Summary

Description

Reduced mass composite materials are crucial to the success of aerospace systems, but their adoption is inhibited because they require autoclave consolidation, a process that is prohibitively expensive for large aerospace structure. To remedy this, NASA-LaRC has been developing cost-effective high-performance thermoplastic composite processing equipment that enables out-of-autoclave tape placement. In particular, NASA is working with Accudyne Systems to install a heated in situ deposition placement head to fit on NASA-LaRC's placement machine. This SBIR is to create the optimal composite material feedstock to go hand-in-hand with the thermoplastic process equipment so as to create desirable mechanical and physical properties in a part with out-of-autoclave in-situ placement. Accudyne Systems will define the matrix resin and fabricate thermoplastic tape to create the ideal in situ processible material.
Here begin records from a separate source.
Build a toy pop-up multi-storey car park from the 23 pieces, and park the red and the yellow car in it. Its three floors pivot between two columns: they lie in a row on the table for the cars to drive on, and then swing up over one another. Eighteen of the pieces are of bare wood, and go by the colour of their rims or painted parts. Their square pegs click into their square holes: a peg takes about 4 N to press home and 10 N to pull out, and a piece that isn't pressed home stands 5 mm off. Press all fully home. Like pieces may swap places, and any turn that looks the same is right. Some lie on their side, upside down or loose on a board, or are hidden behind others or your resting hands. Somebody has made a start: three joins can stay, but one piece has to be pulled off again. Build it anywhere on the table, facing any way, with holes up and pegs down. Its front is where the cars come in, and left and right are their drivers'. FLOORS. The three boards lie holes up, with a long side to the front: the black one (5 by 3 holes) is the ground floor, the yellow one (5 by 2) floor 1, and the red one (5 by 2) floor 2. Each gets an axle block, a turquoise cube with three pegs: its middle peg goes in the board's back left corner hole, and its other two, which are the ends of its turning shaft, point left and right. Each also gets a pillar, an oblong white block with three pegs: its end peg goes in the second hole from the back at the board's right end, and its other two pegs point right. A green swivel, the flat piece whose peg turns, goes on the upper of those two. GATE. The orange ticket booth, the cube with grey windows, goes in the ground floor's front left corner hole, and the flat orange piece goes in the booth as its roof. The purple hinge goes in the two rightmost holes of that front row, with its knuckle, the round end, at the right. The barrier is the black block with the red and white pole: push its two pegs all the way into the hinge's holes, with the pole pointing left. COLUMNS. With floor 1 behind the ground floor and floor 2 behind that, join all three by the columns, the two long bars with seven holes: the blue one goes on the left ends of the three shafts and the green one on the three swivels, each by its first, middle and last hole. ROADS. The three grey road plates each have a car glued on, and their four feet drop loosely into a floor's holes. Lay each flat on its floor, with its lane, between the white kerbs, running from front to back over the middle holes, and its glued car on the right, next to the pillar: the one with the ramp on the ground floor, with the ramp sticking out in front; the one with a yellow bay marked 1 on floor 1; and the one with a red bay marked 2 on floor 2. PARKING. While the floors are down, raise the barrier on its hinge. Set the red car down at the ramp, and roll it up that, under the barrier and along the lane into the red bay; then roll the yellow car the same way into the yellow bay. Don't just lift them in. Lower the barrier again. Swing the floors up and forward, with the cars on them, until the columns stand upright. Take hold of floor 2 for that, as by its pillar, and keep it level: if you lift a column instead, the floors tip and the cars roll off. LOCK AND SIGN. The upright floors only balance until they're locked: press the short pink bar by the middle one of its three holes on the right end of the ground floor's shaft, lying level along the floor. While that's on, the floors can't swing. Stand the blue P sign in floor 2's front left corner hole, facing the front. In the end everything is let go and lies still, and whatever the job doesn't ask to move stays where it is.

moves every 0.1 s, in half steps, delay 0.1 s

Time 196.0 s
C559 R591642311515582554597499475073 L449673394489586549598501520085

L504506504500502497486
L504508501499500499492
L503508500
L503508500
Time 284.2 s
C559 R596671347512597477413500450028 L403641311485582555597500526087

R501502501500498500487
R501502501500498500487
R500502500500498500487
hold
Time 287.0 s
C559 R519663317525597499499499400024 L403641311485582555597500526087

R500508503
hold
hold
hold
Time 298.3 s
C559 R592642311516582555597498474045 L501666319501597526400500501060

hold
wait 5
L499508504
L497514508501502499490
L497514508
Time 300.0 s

The first approach will be to proveout a fully amorphous composite based upon NASA 8515. This avoids the undesirable kinetics of a semi-crystalline thermoplastic like PEEK. The second approach will be to use POSS nanoparticles in semi-crystalline PEEK to accelerate crystallinity to the short time scale of the in situ process. The best options will be commercialized to allow NASA and aerospace primes to fabricate low-cost large composite structure for air and space transport.